Da Capo The Piano Bar

Author's Final Verdict

4/5
Drinks 4.5
Service 4.3
Atmosphere 4.0

Da Capo The Piano Bar has quietly become one of those Kathmandu bars I find myself thinking about on nights when I'm not there. I mean it too. The bar is in Thamel, middle of it, and Thamel being Thamel does its usual thing outside. None of that gets in. You cross the threshold and something shifts.

The room is intimate without making excuses for it. Warm light, a bar that owns the space, a handful of couches along the edges for anyone who wants to slow things down a little. On Fridays it fills, and it fills correctly, dense enough to have energy, close enough to feel like you've stumbled into something rather than paid to be there.
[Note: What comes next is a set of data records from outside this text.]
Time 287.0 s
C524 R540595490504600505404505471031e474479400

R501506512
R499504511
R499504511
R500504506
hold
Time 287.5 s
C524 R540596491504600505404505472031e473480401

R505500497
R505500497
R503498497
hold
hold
The art piece behind the bar is blurry when you arrive. The bartender will tell you it gets clearer as the night goes on. I smiled when he said it. I thought it was one of those lines that bars keep in a drawer somewhere for new customers. By my sixth cocktail it had resolved into something I could read clearly, and I stopped smiling and just sat with it for a moment. Make of that what you will.

The name is Italian. Music terminology. From the beginning, start over, play it again. Someone thought about that before they put it above the door.

What to Order in Da Capo The Piano Bar Thamel

Da Capo The Piano Bar Thamel

You are here for the drinks. And the bartender is the one person in the room you should be listening to. Da Capo carries a full cocktail menu, local and imported spirits, NPR 1,200 to 2,000 depending on what you're drinking. Just tell him you don't know and mean it.

The Blooming Boozie came first, hibiscus-based, smooth in a way that catches you off guard, and it was gone before I'd properly registered drinking it. Then the Umami. Gin, clarified basil, clarified tomato, which is a sentence that should make you nervous and somehow doesn't. It tastes nothing like any of those ingredients individually and entirely like itself, which is a trick very few drinks manage. Both are house exclusives. Both are the reason I came back a second time without telling anyone I was going.

There is no kitchen, no bar snacks, nothing to pick at while you drink. Outside food from the restaurants nearby is welcome, and nobody at Da CapoThe Piano Bat, Thamel, makes it strange or looks at your takeaway bag like it owes them something. An honest policy from a bar that has figured out what it's actually good at and had the good sense to stop there.

 

The Service and the Nights That Matter

Da Capo The Piano Bar Thamel

Live piano plays every Wednesday and Friday from the evening until around midnight, when the DJ steps in and carries it through to 5am for whoever is still standing and not ready to call it. The owners, Surjani, Himal and Bishal, are in the room on those nights. You feel it without being entirely able to explain why, the way you always feel it when the people who built something are still genuinely invested in how it runs.

The whole thing started with Surjani sitting in a small piano bar in Paris, not on business, just living, and thinking: “Why doesn't Kathmandu have this?” She came home and built it. I keep coming back to the Paris thing.

The bartender I can't say much more about except that he was good, properly good, the second time around too. That's usually where places lose me. Da Capo didn't. Best cocktail bar in Thamel. I'll stand behind that. Go on a Friday. Trust the bartender. Get there early enough to see the art piece before the drinks do their work on you. You'll want the before and after.